File Content Processing

Batch Search and Replace

Find and replace text across multiple files

from pathlib import Path
import re

def batch_replace(folder: Path, pattern: str, replacement: str,
                  glob: str = "*.txt", encoding: str = "utf-8",
                  dry_run: bool = True) -> int:
    """
    Replace regex pattern with replacement in all files matching glob.
    Returns count of modified files.
    """
    modified_count = 0
    regex = re.compile(pattern)

    for f in folder.rglob(glob):
        if not f.is_file():
            continue
        try:
            original = f.read_text(encoding=encoding)
        except UnicodeDecodeError:
            print(f"  [skip] encoding error: {f}")
            continue

        new_content = regex.sub(replacement, original)
        if new_content != original:
            modified_count += 1
            count = len(regex.findall(original))
            if dry_run:
                print(f"  [preview] {f.relative_to(folder)}  ({count} replacements)")
            else:
                f.with_suffix(f.suffix + ".bak").write_text(original, encoding=encoding)
                f.write_text(new_content, encoding=encoding)
                print(f"  [done] {f.relative_to(folder)}  ({count} replacements)")

    return modified_count

Encoding Detection and Bulk Conversion

Detect encoding with chardet and convert to UTF-8

from pathlib import Path
import chardet  # pip install chardet

def detect_encoding(filepath: Path) -> tuple[str, float]:
    raw = filepath.read_bytes()
    result = chardet.detect(raw)
    return result.get("encoding") or "utf-8", result.get("confidence", 0)

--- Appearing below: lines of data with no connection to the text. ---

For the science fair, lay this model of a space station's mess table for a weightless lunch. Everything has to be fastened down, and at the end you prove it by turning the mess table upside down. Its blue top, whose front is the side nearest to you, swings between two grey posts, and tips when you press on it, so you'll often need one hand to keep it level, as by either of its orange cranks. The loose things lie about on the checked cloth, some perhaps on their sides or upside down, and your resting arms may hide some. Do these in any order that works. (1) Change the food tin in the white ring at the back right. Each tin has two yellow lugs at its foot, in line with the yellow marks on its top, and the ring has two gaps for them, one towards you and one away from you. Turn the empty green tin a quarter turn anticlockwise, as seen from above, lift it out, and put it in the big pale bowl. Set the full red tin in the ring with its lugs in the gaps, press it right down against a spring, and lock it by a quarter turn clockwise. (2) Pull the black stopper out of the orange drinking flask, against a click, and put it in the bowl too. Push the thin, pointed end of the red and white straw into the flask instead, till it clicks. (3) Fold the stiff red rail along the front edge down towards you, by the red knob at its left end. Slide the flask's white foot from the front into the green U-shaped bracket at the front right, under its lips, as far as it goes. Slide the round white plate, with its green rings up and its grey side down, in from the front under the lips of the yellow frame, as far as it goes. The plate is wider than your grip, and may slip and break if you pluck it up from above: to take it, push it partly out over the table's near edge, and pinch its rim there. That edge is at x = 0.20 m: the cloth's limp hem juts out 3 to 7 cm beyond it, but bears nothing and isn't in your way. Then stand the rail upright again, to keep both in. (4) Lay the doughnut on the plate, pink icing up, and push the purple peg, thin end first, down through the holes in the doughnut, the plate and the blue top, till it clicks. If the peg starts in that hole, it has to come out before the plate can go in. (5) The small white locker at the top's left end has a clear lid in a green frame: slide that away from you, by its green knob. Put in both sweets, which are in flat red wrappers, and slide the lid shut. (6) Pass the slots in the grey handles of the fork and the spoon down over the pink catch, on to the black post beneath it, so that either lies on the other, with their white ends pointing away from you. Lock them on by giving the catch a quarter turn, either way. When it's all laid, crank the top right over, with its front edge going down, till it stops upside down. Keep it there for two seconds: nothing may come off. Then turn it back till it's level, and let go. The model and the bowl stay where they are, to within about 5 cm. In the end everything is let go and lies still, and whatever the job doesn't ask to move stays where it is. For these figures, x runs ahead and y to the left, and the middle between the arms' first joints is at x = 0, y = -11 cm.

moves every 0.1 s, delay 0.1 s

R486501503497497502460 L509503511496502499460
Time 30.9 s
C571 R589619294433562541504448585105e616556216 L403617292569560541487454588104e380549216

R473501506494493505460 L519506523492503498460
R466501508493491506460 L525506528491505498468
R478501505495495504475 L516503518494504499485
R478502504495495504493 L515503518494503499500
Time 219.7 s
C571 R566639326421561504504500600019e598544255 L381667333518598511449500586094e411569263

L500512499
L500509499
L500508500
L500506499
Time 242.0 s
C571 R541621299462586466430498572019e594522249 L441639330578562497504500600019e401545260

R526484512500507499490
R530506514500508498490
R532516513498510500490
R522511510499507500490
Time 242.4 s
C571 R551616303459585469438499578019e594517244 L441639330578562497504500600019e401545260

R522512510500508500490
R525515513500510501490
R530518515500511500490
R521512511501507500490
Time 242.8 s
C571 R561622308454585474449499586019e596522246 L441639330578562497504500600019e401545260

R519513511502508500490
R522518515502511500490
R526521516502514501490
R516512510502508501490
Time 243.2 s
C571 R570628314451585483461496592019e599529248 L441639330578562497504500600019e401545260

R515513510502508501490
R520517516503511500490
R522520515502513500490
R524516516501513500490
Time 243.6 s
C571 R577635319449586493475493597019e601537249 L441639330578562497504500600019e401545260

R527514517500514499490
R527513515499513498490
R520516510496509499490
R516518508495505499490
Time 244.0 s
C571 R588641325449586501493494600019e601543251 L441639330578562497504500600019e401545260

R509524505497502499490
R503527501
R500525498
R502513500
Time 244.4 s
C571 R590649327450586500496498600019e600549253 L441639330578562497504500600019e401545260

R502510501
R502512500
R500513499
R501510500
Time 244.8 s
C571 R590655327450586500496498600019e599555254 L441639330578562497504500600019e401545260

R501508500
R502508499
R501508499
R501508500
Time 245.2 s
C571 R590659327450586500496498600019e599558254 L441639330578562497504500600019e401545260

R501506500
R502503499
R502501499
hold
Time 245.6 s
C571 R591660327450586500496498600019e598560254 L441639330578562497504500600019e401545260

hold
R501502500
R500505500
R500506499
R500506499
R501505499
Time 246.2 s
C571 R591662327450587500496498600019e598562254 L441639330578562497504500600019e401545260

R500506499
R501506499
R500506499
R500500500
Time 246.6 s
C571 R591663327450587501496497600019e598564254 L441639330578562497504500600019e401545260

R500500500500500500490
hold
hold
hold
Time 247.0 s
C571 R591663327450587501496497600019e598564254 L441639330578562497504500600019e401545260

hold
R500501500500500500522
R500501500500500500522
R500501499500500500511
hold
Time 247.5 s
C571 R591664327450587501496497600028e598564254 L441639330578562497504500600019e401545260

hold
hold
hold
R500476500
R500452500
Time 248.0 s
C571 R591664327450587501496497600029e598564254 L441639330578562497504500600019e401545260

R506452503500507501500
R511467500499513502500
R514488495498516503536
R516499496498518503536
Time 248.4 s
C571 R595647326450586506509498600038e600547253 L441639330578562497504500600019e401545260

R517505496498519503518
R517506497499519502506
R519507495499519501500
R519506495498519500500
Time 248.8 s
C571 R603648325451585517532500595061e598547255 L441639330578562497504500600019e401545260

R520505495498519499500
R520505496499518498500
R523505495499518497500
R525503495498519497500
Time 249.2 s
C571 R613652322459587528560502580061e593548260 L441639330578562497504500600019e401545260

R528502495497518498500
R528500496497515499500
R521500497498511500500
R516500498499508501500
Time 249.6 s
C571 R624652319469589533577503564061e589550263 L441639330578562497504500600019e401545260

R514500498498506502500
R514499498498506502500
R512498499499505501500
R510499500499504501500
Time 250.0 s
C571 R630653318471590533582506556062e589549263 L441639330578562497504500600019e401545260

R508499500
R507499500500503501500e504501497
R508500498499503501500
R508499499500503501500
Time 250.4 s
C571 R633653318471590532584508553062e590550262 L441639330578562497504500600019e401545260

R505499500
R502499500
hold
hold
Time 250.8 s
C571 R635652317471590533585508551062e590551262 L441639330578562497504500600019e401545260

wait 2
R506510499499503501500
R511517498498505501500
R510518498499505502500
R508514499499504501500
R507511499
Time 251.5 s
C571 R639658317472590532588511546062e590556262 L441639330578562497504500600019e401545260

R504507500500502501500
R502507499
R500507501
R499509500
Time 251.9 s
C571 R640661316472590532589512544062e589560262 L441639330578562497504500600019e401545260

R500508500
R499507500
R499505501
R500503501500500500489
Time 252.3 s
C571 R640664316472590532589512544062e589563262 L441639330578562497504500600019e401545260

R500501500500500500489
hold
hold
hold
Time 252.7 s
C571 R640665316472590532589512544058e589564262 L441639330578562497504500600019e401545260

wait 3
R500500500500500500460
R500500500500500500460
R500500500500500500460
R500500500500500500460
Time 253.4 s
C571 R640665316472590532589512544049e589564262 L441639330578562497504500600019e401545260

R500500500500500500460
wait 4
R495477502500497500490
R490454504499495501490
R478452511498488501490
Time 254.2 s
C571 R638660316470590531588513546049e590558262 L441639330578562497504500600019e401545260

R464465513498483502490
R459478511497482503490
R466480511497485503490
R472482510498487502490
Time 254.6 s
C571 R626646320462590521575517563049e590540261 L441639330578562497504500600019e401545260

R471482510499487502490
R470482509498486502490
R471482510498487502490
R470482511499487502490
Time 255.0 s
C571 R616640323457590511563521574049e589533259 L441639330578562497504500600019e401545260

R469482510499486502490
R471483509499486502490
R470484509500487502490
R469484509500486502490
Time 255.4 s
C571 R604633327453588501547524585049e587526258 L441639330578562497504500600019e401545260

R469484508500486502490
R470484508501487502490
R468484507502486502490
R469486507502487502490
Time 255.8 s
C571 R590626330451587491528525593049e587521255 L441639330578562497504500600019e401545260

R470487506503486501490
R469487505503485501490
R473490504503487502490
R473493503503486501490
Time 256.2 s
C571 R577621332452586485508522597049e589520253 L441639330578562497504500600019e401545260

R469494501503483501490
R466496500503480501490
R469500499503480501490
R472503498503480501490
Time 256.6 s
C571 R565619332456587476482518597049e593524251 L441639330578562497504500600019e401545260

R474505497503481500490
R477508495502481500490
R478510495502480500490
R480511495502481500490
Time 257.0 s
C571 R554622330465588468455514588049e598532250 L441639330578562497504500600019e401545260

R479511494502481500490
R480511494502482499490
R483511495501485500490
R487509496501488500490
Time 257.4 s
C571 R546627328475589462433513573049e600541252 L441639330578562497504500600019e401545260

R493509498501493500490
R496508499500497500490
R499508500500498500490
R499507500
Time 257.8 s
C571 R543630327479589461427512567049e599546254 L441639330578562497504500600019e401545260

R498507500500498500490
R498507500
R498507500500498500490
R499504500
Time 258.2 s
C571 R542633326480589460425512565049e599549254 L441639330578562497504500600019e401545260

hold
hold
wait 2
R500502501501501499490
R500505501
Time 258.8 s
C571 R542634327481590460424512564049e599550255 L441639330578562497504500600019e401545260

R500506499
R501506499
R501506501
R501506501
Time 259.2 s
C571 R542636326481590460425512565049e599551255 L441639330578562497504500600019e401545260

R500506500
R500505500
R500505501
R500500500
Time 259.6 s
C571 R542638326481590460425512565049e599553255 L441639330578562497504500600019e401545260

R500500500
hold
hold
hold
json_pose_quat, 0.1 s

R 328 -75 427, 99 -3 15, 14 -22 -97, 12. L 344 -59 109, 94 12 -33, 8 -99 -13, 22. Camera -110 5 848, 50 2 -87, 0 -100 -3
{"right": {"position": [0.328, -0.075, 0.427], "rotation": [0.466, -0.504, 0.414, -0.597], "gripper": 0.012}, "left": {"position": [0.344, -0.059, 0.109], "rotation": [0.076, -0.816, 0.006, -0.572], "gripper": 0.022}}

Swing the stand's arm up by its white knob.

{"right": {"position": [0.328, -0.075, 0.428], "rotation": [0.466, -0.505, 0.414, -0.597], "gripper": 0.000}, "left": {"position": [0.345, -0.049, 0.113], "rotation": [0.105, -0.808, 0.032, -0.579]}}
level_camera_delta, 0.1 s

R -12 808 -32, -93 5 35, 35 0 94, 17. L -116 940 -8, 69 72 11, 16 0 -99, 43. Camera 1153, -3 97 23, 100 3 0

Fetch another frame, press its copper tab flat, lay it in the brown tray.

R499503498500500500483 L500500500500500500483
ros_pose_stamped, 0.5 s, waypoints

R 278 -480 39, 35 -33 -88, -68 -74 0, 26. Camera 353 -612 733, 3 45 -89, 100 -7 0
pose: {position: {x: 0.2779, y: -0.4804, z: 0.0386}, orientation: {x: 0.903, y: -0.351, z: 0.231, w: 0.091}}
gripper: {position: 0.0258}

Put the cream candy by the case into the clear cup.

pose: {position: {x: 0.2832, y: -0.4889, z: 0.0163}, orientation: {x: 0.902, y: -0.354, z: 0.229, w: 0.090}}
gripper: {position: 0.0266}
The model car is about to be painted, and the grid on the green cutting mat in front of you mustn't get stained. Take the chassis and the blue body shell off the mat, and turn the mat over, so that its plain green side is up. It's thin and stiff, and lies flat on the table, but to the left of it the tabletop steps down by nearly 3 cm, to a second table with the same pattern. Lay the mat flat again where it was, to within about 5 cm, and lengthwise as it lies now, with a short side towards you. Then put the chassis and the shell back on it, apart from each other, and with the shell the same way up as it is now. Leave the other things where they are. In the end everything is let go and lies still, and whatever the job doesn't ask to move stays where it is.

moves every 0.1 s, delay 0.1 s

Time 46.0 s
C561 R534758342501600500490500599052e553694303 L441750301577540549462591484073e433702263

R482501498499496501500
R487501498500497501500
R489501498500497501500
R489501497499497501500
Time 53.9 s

def convert_to_utf8(folder: Path, glob: str = "*.txt", dry_run: bool = True) -> None:
    for f in folder.rglob(glob):
        if not f.is_file():
            continue
        encoding, confidence = detect_encoding(f)
        if encoding.lower().replace("-", "") in ("utf8", "utf8bom", "ascii"):
            continue
        print(f"  {f.name}  detected: {encoding} ({confidence:.0%})")
        if not dry_run:
            try:
                text = f.read_text(encoding=encoding, errors="replace")
                f.with_suffix(f.suffix + ".orig").write_bytes(f.read_bytes())
                f.write_text(text, encoding="utf-8")
                print(f"    -> converted to UTF-8")
            except Exception as e:
                print(f"    -> failed: {e}")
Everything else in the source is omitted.